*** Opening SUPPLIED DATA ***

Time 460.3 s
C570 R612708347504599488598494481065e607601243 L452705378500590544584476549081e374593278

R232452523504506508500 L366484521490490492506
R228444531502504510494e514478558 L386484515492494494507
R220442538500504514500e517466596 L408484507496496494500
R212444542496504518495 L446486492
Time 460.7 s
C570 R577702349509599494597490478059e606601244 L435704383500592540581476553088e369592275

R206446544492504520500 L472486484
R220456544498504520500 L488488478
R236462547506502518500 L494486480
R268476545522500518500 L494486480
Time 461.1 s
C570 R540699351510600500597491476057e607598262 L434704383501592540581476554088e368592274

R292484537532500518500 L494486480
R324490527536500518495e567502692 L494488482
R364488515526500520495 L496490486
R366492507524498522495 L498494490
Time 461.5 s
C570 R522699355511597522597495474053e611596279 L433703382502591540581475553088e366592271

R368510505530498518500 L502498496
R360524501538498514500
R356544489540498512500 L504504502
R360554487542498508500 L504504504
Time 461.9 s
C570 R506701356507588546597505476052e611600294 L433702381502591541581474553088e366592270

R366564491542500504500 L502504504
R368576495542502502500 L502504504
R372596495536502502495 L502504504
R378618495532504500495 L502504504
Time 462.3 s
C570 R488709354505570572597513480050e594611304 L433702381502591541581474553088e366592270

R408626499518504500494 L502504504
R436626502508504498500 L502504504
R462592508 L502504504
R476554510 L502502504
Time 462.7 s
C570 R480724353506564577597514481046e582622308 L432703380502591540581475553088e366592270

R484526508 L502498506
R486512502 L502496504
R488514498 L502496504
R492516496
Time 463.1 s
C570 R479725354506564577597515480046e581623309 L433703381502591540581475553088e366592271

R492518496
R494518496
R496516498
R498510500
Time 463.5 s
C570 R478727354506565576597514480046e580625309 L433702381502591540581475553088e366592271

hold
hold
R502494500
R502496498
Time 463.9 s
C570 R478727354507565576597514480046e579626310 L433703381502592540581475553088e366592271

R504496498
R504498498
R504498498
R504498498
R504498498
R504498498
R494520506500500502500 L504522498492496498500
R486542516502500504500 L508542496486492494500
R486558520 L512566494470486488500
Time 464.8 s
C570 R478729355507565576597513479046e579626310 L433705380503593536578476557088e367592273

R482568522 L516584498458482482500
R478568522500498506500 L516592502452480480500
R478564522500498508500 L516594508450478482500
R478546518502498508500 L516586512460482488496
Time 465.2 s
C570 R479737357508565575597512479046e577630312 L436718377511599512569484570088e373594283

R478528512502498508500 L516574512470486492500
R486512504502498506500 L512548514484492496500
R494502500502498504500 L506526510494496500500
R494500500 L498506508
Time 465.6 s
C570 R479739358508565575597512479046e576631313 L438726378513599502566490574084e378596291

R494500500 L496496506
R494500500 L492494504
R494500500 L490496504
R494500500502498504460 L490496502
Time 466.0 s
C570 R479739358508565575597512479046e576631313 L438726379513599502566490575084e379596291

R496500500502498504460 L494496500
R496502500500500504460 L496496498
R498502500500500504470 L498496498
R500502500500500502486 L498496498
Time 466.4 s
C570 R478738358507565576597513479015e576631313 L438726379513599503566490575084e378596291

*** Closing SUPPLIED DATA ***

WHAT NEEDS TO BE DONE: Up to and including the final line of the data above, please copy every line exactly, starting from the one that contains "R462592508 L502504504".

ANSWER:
R462592508 L502504504
R476554510 L502502504
Time 462.7 s
C570 R480724353506564577597514481046e582622308 L432703380502591540581475553088e366592270

R484526508 L502498506
R486512502 L502496504
R488514498 L502496504
R492516496
Time 463.1 s
C570 R479725354506564577597515480046e581623309 L433703381502591540581475553088e366592271

R492518496
R494518496
R496516498
R498510500
Time 463.5 s
C570 R478727354506565576597514480046e580625309 L433702381502591540581475553088e366592271

hold
hold
R502494500
R502496498
Time 463.9 s
C570 R478727354507565576597514480046e579626310 L433703381502592540581475553088e366592271

R504496498
R504498498
R504498498
R504498498
R504498498
R504498498
R494520506500500502500 L504522498492496498500
R486542516502500504500 L508542496486492494500
R486558520 L512566494470486488500
Time 464.8 s
C570 R478729355507565576597513479046e579626310 L433705380503593536578476557088e367592273

R482568522 L516584498458482482500
R478568522500498506500 L516592502452480480500
R478564522500498508500 L516594508450478482500
R478546518502498508500 L516586512460482488496
Time 465.2 s
C570 R479737357508565575597512479046e577630312 L436718377511599512569484570088e373594283

R478528512502498508500 L516574512470486492500
R486512504502498506500 L512548514484492496500
R494502500502498504500 L506526510494496500500
R494500500 L498506508
Time 465.6 s
C570 R479739358508565575597512479046e576631313 L438726378513599502566490574084e378596291

R494500500 L496496506
R494500500 L492494504
R494500500 L490496504
R494500500502498504460 L490496502
Time 466.0 s
C570 R479739358508565575597512479046e576631313 L438726379513599502566490575084e379596291

R496500500502498504460 L494496500
R496502500500500504460 L496496498
R498502500500500504470 L498496498
R500502500500500502486 L498496498
Time 466.4 s
C570 R478738358507565576597513479015e576631313 L438726379513599503566490575084e378596291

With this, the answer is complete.